Aberrant DNA glycosylase-initiated repair pathway of free radicals induced DNA damage: Implications for age-related diseases and natural aging

Abstract

Aerobic cellular respiration generates reactive oxygen species (ROS), which can damage macromolecules including lipids, proteins and DNA. It was proposed that aging is a consequence of accumulation naturally occurring unrepaired oxidative DNA damage. In human cells, on average approximately 2000 to 8000 DNA lesions occur per hour in each cell, or about 40000 to 200000 per cell per day. DNA repair systems are able to discriminate between regular and modified bases. For example, DNA glycosylases specifically recognize and excise damaged bases among vast majority of regular bases in the base excision repair (BER) pathway. However, mismatched pairs between two regular bases occur due to spontaneous conversion of 5-methylcytosine to thymine and DNA polymerase errors during replication. To counteract these mutagenic threats to genome stability, cells evolved special DNA repair systems that target the non-damaged DNA strand in a duplex to remove mismatched regular DNA bases.

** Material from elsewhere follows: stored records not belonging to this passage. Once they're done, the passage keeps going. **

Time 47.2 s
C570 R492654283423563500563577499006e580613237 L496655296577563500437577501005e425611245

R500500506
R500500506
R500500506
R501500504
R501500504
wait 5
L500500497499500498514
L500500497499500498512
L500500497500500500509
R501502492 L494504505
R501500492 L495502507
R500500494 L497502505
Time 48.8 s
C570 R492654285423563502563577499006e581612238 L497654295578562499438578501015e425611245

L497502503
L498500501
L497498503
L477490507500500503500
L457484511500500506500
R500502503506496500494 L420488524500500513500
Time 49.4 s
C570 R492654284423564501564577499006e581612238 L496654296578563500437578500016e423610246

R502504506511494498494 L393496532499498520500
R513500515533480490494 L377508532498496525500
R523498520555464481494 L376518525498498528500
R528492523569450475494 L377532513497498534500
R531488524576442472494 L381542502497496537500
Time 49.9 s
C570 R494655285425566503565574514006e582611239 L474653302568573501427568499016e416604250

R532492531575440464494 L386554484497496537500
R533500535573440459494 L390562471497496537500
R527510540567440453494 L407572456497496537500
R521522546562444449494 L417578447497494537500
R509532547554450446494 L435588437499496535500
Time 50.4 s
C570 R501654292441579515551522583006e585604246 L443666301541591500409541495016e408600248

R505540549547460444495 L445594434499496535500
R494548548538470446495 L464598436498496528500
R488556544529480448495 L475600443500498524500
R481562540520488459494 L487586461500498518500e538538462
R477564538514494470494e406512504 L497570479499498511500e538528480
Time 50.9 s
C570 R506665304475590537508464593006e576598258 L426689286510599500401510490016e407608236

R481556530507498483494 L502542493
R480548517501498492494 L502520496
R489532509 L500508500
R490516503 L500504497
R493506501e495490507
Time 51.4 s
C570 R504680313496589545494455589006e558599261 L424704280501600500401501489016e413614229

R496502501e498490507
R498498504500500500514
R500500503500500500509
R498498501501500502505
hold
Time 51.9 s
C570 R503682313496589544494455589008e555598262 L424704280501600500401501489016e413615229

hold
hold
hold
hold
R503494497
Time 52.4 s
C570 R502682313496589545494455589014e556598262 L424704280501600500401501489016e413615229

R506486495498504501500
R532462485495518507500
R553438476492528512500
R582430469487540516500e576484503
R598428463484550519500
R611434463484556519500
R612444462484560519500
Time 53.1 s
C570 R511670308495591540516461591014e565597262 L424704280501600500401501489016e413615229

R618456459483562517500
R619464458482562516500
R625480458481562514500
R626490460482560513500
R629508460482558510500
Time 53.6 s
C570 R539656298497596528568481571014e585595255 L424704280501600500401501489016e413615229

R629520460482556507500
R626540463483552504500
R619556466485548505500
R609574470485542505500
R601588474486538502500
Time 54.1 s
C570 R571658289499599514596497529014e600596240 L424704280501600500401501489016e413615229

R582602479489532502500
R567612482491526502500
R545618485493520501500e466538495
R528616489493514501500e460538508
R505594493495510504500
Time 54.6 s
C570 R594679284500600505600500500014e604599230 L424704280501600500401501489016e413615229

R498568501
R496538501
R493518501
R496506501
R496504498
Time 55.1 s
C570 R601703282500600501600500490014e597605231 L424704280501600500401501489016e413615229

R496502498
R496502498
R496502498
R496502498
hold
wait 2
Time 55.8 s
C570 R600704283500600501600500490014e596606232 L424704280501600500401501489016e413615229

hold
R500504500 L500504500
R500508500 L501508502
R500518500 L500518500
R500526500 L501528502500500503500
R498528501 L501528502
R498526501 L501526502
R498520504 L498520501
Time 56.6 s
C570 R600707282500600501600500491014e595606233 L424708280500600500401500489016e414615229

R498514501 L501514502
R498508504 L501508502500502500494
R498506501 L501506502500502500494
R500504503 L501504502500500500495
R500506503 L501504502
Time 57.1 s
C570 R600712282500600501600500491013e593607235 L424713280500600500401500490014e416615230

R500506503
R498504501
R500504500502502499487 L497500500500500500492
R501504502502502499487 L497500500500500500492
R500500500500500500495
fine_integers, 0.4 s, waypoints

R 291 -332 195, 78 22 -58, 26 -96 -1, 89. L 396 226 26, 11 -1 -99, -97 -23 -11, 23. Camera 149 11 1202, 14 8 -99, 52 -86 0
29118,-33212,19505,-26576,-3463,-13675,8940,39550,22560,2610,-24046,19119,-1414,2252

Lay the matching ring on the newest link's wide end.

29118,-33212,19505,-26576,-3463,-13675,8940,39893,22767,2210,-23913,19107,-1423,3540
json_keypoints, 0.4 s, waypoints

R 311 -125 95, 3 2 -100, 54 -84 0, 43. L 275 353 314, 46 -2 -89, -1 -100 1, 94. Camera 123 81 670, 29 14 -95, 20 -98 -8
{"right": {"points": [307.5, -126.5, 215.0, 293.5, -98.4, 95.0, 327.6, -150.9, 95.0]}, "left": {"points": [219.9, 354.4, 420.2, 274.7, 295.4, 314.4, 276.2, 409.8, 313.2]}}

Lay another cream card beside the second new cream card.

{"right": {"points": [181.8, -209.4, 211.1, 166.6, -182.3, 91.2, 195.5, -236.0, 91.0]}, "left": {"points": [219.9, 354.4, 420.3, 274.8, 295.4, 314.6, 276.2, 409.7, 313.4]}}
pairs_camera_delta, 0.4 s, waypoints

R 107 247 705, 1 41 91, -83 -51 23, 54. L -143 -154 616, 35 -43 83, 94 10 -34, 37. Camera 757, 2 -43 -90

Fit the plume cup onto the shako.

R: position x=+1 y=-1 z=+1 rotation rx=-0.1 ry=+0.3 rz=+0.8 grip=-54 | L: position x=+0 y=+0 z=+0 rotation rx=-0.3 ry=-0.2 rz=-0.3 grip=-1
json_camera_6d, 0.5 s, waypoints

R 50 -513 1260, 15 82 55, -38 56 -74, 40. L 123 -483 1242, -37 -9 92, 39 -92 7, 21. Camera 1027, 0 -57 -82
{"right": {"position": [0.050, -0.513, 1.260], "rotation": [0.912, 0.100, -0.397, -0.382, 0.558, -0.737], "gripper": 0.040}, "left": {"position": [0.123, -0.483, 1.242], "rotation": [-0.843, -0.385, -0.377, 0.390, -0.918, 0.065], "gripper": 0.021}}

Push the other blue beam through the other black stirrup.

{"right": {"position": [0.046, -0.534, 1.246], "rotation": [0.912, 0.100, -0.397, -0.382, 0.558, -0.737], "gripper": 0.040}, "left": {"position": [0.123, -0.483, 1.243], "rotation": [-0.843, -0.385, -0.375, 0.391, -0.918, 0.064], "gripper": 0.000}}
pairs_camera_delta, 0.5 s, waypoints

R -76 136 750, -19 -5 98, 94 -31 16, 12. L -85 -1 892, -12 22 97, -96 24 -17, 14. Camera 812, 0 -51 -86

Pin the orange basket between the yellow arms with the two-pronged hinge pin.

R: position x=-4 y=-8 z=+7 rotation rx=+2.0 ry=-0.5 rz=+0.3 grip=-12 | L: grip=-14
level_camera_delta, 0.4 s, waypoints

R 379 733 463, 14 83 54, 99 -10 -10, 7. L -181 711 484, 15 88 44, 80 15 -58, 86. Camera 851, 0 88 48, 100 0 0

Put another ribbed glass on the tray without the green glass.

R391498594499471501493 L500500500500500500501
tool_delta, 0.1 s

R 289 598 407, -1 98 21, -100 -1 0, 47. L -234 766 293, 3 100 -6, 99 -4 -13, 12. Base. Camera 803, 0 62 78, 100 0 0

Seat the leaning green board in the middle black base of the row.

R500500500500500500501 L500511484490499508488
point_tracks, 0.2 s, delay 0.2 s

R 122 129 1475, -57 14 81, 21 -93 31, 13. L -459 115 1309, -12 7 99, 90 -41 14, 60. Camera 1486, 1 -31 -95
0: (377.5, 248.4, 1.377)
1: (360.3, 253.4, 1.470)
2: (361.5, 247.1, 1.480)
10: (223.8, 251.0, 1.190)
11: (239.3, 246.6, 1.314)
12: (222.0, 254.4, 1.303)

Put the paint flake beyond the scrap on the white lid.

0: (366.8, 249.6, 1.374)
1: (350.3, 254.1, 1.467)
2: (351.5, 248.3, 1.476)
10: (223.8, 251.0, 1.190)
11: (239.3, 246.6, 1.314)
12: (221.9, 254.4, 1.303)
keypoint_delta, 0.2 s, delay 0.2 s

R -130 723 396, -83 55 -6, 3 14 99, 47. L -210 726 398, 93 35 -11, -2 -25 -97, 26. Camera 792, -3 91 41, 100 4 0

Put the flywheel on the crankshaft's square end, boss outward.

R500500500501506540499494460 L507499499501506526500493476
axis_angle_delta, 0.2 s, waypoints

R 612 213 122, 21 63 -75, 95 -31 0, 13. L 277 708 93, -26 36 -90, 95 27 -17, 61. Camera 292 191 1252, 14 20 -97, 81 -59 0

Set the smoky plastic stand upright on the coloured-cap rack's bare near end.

Mismatch-specific adenine- and thymine-DNA glycosylases (MutY/MUTYH and TDG/MBD4, respectively) initiated base excision repair (BER) and mismatch repair (MMR) pathways can recognize and remove normal DNA bases in mismatched DNA duplexes. Paradoxically, under certain circumstances in DNA repair deficient cells bacterial MutY and human TDG can act in the aberrant manner: MutY and TDG removes Adenine and Thymine opposite misincorporated 8-oxoguanine and damaged Adenine, respectively. These unusual activities lead either to mutations or futile DNA repair, thus indicating that the DNA repair pathways which target non-damaged DNA strand can act in aberrant manner and introduce genome instability in the presence of unrepaired DNA lesions. Evidences gathered showing that in addition to the accumulation of oxidative DNA damage in cells, the aberrant DNA repair can also contribute to cancer, brain disorders and premature senescence. This review summarises the present knowledge about the aberrant DNA repair pathways for oxidised base modifications and their possible role in aging.